Они велели Марии прийти в полицейский участок, чтобы проверить ее право сдавать в аренду квартиру, где жила Кэтлин. Они изучали доверенность, как какую-нибудь фальшивую ассигнацию. Мария вернулась исполненная смиренного ужаса.
А Кэтлин дрожала еще сильнее.
Сталкиваясь с таким количеством опасностей, она чувствовала, как тают последние запасы ее сил и как сдает ее рассудок. Ее поддерживала только надежда на отъезд. Грузопассажирское судно казалось ей спасительной гаванью, ковчегом мира, необитаемым островом.
В тот день, когда прибыло судно – и как раз в тот момент, когда пришел полицейский и очень любезно попросил у Кэтлин ее паспорт. Речь шла о банальной проверке. Он скоро его принесет.
Антуан узнал об этом визите, вернувшись из порта, и у него на челюсти заметно заиграли желваки.
– Ты не получишь назад свой паспорт, пока корабль не поднимет якорь, – глухо сказал он.
– Но тогда… но… печати, визы… – прошептала Кэтлин.
– Да, именно, – сказал Антуан, – именно.
Ему хотелось сохранить спокойствие, ему нужно было сохранить спокойствие. И ему это удалось, но в душе у него родилась жесткая, тяжелая, беспощадная злость на Льюиса.
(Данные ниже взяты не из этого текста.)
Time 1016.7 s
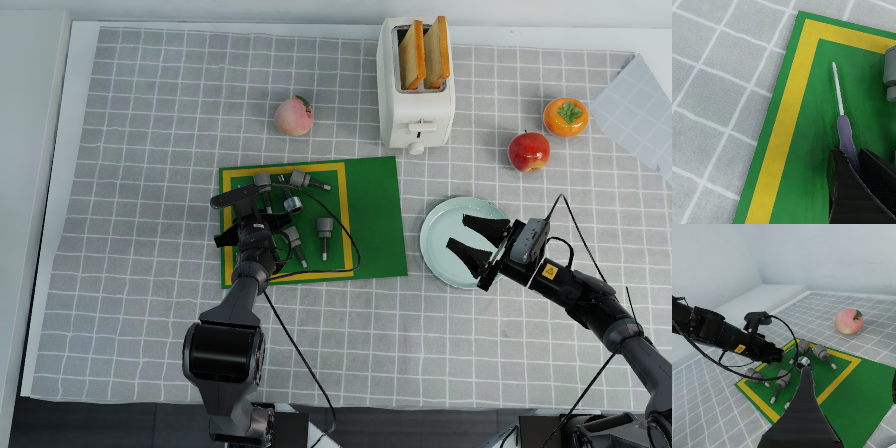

Льюис ударил ниже пояса. Он снова превратился в гнусного полицейского. Его игра перестала быть честной.
– Теперь я, значит, уже не могу уехать… так, да? – спросила Кэтлин.
У нее был такой голос, такое лицо, что Антуану все вдруг показалось суетным и преступным, все, за исключением мысли о том, как вернуть ей жизнь. Он понял, что больше никогда не будет встречаться с Льюисом и что отныне он оставит Кэтлин в покое.
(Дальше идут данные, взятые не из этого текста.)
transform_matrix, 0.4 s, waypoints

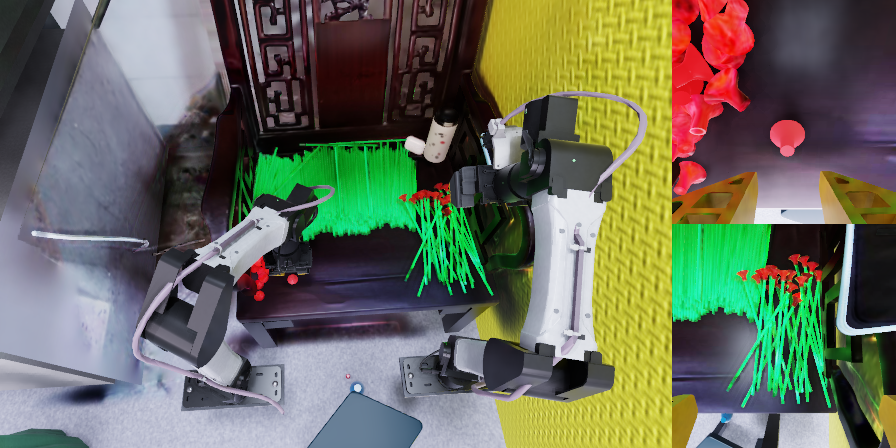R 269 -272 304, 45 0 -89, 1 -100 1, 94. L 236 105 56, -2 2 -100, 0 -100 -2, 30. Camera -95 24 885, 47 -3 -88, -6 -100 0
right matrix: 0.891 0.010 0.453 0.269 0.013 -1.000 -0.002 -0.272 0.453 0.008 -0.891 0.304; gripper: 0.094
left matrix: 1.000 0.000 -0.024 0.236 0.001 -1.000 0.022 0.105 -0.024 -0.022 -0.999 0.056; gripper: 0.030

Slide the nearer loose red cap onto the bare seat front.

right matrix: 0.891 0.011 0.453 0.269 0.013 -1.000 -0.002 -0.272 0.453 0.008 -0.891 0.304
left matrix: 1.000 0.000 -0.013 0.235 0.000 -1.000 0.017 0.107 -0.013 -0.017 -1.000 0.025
– Не забывай, – воскликнул Антуан, и все хорошее, что в нем было, отразилось на его лице, – не забывай, что я сказал тебе однажды: ты мой друг, мой настоящий друг и мы уедем вместе.
Он притянул Кэтлин к себе и, забыв все свои сомнения, все свои задние мысли, покрыл поцелуями ее щеки, лоб, глаза, губы, и отправился к Порфириу Рохасу в Компанию Карибских грузовых судов.
В этот вечер комната на углу не была пустой. Она была заполнена моряками, торговцами, посыльными и разными другими людьми с более или менее неопределенными профессиями.
Порфириу Рохас, в одной рубашке, ходил от конторы к кассе и от кассы к конторе. Он был в поту. Ему было явно стыдно от того, что он работает, и это читалось в его взгляде, у него на губах и даже в наклоне его сигары.
Увидев Антуана, он немного приободрился.
– Срочное дело, – сказал Порфириу тем, кто его торопил. – Прошу прощения, я на одну минуту.
Затем Антуану:
– Пойдем в зал совещаний.
Они зашли в маленькое кафе, которое снабжало Порфириу абсентом. Там летали рои мух, все стены и мебель были в пятнах и в воздухе витал запах чего-то прокисшего.
Порфириу блаженно потянулся всем телом.
– Чертов пароход, – сказал он.
Антуан хотел сказать, зачем он пришел, но Порфириу остановил его:
– Я должен сначала выпить.
Он медленно выпил рюмку абсента.
– Что-нибудь случилось, Тонио? – спросил он после этого.
– У женщины больше нет документов, – сказал Антуан. – Отобрали. Выходка одного подонка.
– Выходка рогоносца, – сказал Порфириу. – Я так и предполагал.
Одна из мух села на черную, блестящую губу Порфириу. Он ее прогнал, махнув сигарой.
– А тебе хотелось бы, чтобы она уехала?